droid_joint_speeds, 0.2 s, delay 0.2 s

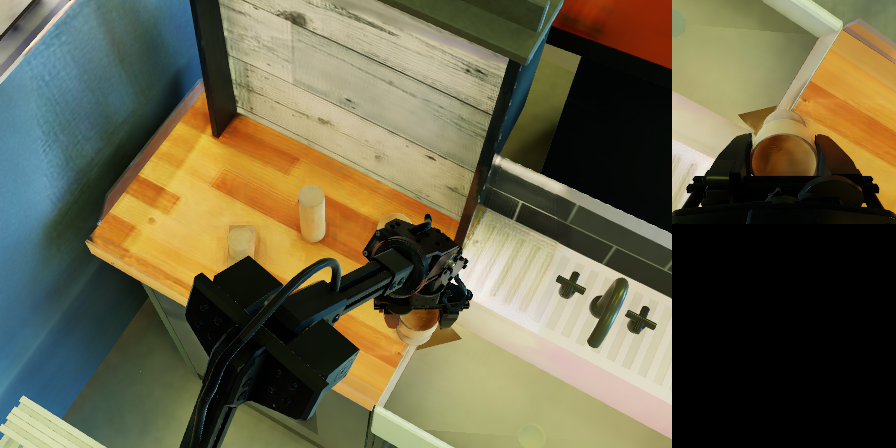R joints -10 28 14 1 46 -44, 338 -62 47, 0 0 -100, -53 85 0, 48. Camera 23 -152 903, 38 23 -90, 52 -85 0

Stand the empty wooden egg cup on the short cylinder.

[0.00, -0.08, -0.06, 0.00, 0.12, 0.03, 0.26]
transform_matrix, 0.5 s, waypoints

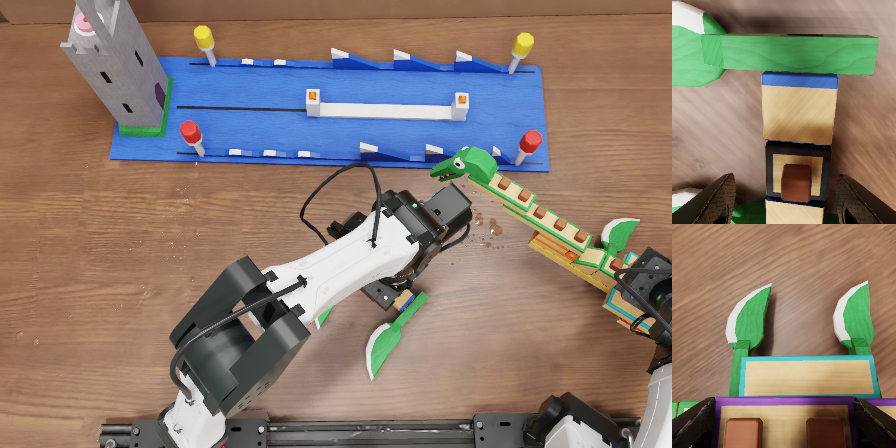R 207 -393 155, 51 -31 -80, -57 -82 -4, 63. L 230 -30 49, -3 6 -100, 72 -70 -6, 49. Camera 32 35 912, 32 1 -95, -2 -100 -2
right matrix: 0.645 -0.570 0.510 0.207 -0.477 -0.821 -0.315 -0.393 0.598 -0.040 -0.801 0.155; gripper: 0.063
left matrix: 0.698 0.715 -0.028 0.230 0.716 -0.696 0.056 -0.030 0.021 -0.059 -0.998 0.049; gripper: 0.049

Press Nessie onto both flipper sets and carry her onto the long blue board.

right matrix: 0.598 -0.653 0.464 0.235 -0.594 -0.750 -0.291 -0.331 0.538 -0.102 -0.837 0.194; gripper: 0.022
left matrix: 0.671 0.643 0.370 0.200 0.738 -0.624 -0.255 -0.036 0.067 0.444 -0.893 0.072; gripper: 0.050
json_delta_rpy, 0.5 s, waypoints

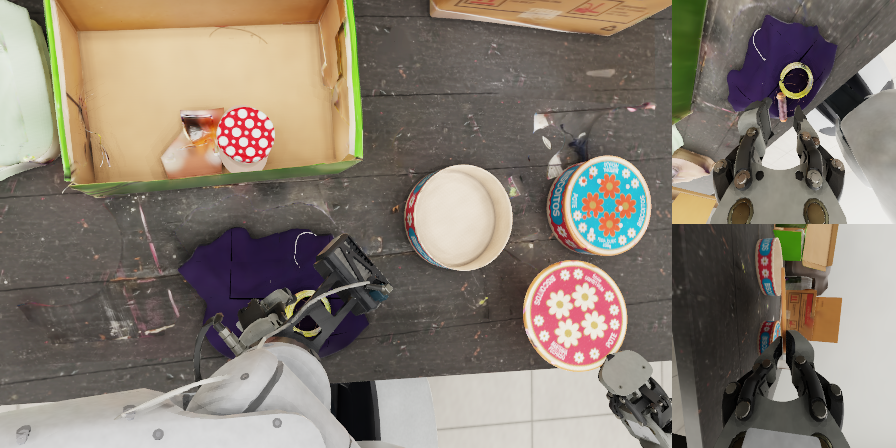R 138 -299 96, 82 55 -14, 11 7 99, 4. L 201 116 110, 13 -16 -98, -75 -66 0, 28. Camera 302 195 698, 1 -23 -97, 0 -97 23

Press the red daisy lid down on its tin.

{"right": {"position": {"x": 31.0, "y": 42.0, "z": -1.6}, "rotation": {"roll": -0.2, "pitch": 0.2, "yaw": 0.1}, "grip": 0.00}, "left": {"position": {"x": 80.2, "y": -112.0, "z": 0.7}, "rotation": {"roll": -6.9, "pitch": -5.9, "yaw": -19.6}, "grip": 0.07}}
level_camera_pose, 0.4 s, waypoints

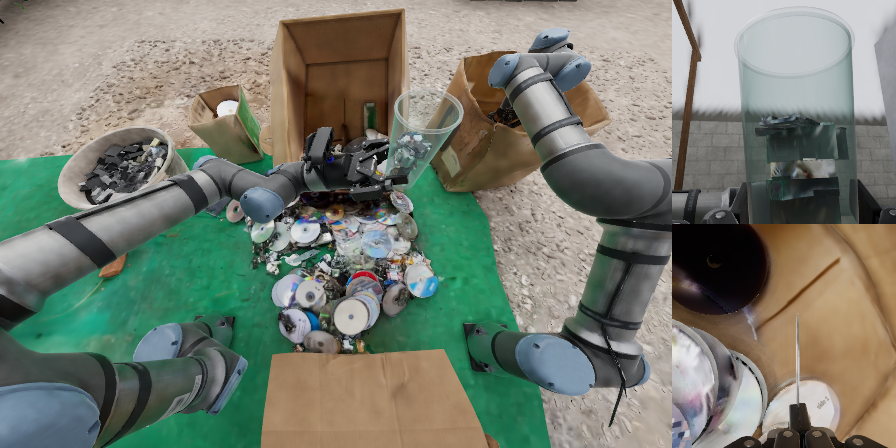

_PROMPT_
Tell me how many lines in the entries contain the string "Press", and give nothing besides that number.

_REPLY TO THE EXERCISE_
2